Republic of Ireland news

Sinn Féin surge raises prospect of party in government north and south

Members of Sinn Fein, including leader Mary Lou McDonald (centre) and deputy leader Michelle O'Neill (centre left)

A SURGE of support for Sinn Féin has raised the prospect of the party being in government in the north and south.

With just days until the Republic's general election, the latest opinion poll shows Sinn Féin tied in first place.

The highly-respected Sunday Business Post/Red C poll suggests the probability of a Dublin government without Fianna Fáil or Fine Gael.

One bookie even slashed Mary Lou McDonald's odds to be the next taoiseach.

Deaglán de Bréadun: Something is going on here, but we don't know what

Ms McDonald said the poll was reflective of an energy and momentum for the party and change.
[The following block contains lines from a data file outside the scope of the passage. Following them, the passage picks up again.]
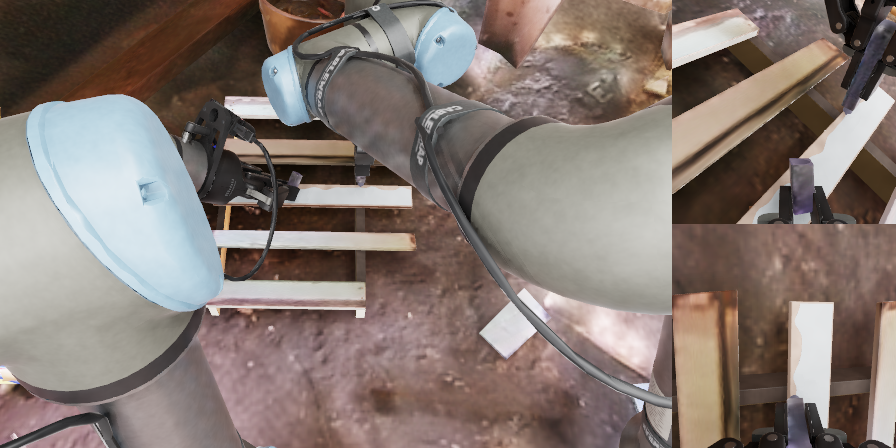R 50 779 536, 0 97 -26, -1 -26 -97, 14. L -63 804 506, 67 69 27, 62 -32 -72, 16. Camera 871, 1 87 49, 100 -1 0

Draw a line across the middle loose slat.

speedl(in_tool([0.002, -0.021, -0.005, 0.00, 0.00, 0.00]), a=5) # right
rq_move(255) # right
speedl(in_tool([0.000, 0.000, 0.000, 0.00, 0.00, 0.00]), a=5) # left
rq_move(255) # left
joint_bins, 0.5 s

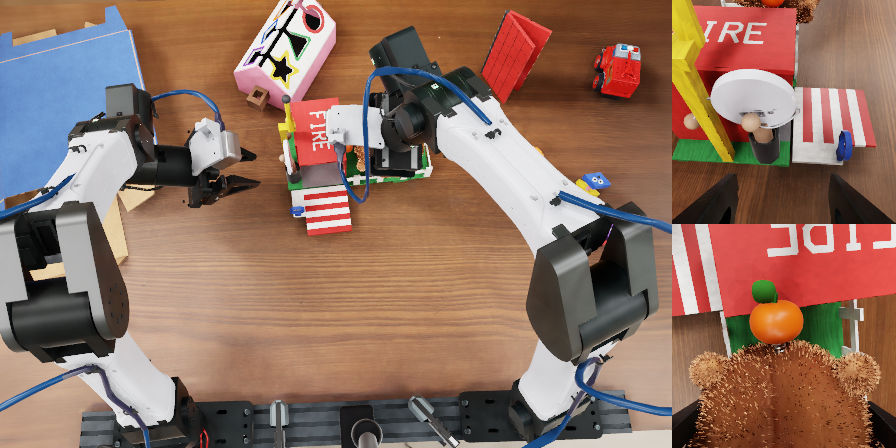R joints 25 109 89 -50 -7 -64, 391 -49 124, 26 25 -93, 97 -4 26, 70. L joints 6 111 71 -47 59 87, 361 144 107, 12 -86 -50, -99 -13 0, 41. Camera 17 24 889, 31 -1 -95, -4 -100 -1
It showed Sinn Féin was at its best ever level - on 24 per cent. Micheal Martin's Fianna Fáil was down to 24 per cent, while Fine Gael fell to 21.

Read More: Sinn Féin border poll pre-condition 'a necessity' for coalition government, says Mary Lou McDonald

Sinn Féin director of elections Pearse Doherty met RTÉ yesterday about Ms McDonald's exclusion from its Prime Time debate on Tuesday.

Mr Doherty claimed the polls proved that the criteria used to exclude her were "redundant". The broadcaster said it would respond soon.

Ms McDonald said her party's strong preference was a government without Fianna Fáil or Fine Gael.

"Ultimately the people who have to make that call are the voters," she said.

"We need to be steady on these matters and not get ahead of ourselves. At the end of this election, wherever the numbers fall, we will be talking to everybody. We will be talking to Fine Gael and Fianna Fáil if they end their vow of silence with us."

Read More: Sinn Féin puts unity and homelessness at top of election pledges

Taoiseach Leo Varadkar admitted that Fine Gael was lagging behind in the polls, but said the general election was "all to play for".

"One thing that won't happen, you won't see a coalition involving my party and Sinn Féin. That's just not going to happen," Mr Varadkar said.

Mr Martin said different polls showed different results.

"We are concentrating on our poll and we are quite satisfied with where we are leading into the campaign and when we take into consideration that we've much stronger teams on the ground than when we did in 2016," he said.

Writing in The Irish News today Deaglán de Bréadun said when the election was called, there was a widespread assumption Fianna Fáil would be the star performers.

"Now Sinn Féin have edged them out of the limelight," he said.

"But let's not get carried away, at least not yet. The smart money at the moment would still be on Fianna Fáil leading a minority government."